Sultan Abdülhamit'in nesi battı size?
- GİRİŞ29.06.2020 11:37
- GÜNCELLEME29.06.2020 11:55
Eleman, almış eline baltayı, stüdyonun sakin ortamında sallayıp duruyor.
Sıfatı, gazeteci...
Başka bir temsil özelliği varsa da (güzel sanatları uzmanı gibi) biz bilemedik.
İddia sahibi arkadaşımıza göre, Sultan Abdülhamit dünyanın en kötü insanı...

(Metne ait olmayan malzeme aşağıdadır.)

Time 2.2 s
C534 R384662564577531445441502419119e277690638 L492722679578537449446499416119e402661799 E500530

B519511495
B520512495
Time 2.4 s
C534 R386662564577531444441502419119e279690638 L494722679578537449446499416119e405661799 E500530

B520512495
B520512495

Bunu, burada olduğu gibi, sakin bir üslupla anlatsa, eleştirilerini insana yaraşır bir dille sıralasa sorun yok...
Küfrediyor.
RTÜK’ü harekete geçirecek küfürler bunlar…
Bilmiyor...
Bilse (Emre Kongar örneğinde olduğu gibi) yine küfredecek ama bilmiyor.

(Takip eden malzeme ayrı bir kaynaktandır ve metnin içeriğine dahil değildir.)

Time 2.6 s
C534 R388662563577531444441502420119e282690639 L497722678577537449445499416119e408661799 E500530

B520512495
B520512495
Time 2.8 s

İlk arkeoloji müzesinin ne zaman (hangi gerici Padişah döneminde) açıldığını duydu mu, emin değilim...
İlk güzel sanatlar fakültesinin kim tarafından kurulduğunu...
İlk (yerli) “arkeolojik kazıların” kimin riyasetinde gerçekleştirildiğini...
Bunları biliyor mu?
Daha da önemlisi bütün bu faaliyetlere “gerici” ve “müstebit” Padişah Sultan Abdülhamit’in sponsor olduğunu, memleket duyun-u umumiye belasıyla meşgul olduğu için bazı çalışmaları (mesela Sayda, Nemrut ve Efes’teki arkeolojik kazıları) kendi kesesinden finanse ettiğini biliyor mu?

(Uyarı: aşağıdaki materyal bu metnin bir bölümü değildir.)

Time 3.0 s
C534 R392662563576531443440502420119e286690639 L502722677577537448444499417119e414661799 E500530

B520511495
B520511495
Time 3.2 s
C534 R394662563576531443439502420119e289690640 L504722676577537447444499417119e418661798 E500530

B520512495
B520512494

Kaç çocuk hastanesi açıldığını...
Kaç kadın hastanesi açıldığını...
Kaç lisenin ve tedrisat kurumunun açıldığını...
Eğitimin nasıl “modern”leştirildiğini...
Bilmiyor.
O zaman geçmişe küfretmeyi bıraksın, Mustafa Cezar’ın “Sanatta Batıya Açılış ve Osman Hamdi” isimli araştırmasını okusun.
Bu tavsiyeler, sadece “ağzı bozuk” Merdan Yanardağ için değildir.
Nezaheti kendinden menkul Emre Kongar için de geçerlidir.
Üstelik, Kongar, Merdan Yanardağ gibi yalapşap biri değildir. Bir bilim adamıdır. Daha çabuk kavrayacaktır.
Diyor ki Kongar: “Cuma günü, RTÜK Başkanı’nın sabaha karşı 02.13’te bir tvit atarak, Merdan Yanardağ’ın TELE 1’de, Abdülhamit konusundaki konuşması için “İnceleme başlattığını” bildirmesi, konuyu gündemin birinci sırasına oturttu. Bugün aslında Abdülhamit dönemindeki sansürü yazacaktım ama daha önce Osmanlı İmparatorluğu’nun asıl çöküşünün onun döneminde (başladığını değil) gerçekleştiğini belirtmek istedim.”
Kongar, gördüğünüz gibi, küfürlerle yüzleşmemek için kendini en “velut” alana, (sürgün-sansür alanına) atıyor.
Peki, bizi Abdülhamit sansüründen kurtaranların 1913 yılında yaptığı darbeyi ve amansız sansür-sürgün-cinayetler dönemini neden hiç anmıyor?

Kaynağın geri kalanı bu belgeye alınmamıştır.